In recent work, he and his team have identified how particular brain regions – both in the neocortex (outermost layer of the brain) as well as in the deeper midbrain – contribute to attention. The group has shown that human participants with asymmetric wiring between the midbrain and the cortical hemispheres also show marked asymmetries in the way they pay attention.
In another study, they have shown that perturbing activity in a particular region in the neocortex (the parietal cortex) can affect participants’ ability to pay attention. To analyse and simulate how attention works in the brain, they also developed detailed mathematical and computational (deep learning) models of the neocortex and midbrain. This research has been published in various prestigious journals, including PLoS Computational Biology.
“While these studies from our group and others have hinted at the role of several brain regions in attention, very few have experimentally established these links directly.
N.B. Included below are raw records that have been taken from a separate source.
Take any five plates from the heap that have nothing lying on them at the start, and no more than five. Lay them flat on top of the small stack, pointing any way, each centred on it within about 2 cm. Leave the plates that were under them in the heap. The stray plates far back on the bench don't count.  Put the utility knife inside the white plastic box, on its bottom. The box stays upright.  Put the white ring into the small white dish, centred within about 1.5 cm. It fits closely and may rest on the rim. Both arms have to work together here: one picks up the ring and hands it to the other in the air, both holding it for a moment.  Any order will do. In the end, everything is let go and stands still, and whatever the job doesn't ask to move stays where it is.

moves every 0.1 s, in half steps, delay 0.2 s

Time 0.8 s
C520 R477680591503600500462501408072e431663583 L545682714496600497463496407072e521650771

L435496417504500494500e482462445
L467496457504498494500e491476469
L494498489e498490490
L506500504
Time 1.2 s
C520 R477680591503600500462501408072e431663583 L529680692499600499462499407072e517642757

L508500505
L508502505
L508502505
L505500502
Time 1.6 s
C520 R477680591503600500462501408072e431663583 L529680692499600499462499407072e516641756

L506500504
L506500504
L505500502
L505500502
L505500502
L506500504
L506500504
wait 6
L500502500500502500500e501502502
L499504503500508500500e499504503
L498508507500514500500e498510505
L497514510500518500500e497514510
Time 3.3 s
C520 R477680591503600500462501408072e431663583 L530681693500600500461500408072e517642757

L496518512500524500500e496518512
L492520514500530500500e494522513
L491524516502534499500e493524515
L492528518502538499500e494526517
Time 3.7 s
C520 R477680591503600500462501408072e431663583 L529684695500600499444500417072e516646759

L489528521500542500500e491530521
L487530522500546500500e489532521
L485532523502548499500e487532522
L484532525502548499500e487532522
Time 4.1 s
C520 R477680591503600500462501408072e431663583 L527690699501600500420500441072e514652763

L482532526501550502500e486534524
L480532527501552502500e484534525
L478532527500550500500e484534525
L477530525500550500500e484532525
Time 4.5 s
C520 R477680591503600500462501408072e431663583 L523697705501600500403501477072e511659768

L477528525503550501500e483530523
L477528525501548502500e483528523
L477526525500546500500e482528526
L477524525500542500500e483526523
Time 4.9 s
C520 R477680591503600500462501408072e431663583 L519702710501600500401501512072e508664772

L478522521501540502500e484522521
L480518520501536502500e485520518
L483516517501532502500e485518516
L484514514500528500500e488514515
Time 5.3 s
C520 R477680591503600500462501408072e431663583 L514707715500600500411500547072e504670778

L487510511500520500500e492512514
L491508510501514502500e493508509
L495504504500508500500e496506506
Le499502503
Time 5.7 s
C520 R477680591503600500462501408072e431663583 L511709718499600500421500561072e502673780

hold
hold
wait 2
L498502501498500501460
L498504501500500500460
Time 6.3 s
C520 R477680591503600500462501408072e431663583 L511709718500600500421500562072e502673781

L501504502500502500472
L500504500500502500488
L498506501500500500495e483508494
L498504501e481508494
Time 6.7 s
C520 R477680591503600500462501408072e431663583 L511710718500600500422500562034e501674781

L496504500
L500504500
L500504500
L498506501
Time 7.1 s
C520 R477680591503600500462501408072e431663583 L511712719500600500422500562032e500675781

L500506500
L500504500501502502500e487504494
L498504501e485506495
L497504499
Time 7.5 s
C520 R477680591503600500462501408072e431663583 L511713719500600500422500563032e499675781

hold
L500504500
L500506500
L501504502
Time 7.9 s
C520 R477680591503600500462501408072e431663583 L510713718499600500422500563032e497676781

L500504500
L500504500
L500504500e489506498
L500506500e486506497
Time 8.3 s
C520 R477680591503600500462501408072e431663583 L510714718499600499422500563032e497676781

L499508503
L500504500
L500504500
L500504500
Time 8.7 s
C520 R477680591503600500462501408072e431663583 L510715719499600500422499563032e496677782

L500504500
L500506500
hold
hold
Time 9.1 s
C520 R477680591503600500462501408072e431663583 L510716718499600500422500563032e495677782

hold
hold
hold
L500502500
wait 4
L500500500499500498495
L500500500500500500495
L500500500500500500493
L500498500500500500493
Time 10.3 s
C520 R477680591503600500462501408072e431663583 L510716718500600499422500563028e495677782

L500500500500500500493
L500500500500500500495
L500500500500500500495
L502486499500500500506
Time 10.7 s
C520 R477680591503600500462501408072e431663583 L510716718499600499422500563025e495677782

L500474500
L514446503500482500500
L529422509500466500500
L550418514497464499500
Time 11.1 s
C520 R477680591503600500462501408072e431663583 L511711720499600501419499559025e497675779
As part of the Swarnajayanti Fellowship, our lab will seek to understand “causal” mechanisms of attention in the brain. We will follow a three-pronged approach,” said Prof. Sridharan.
First, they will track changes in the structure, activity, and connectivity between specific brain regions (“neuroplasticity”) when participants are learning to pay attention. Measuring such neuroplastic changes in the brain may have key implications for testing the effectiveness of interventions for managing attention disorders, both in children and adults.
Second, they will develop brain-machine interface technologies that can be used to train participants to voluntarily control activity in attention-related brain regions (“neurofeedback”). They will then try to find out whether achieving such neurofeedback control improves participants’ attention abilities. This type of interface may be developed into a non-invasive tool for training attention capacities in healthy individuals, as well as in patients with attention disorders.
Third, they will perturb and image brain activity in real-time, with millisecond precision (“neurostimulation”), to identify the role of brain regions in attention. This technology may be adopted in clinical settings for targeting brain regions implicated in disorders of attention, such as attention deficit disorder (ADD).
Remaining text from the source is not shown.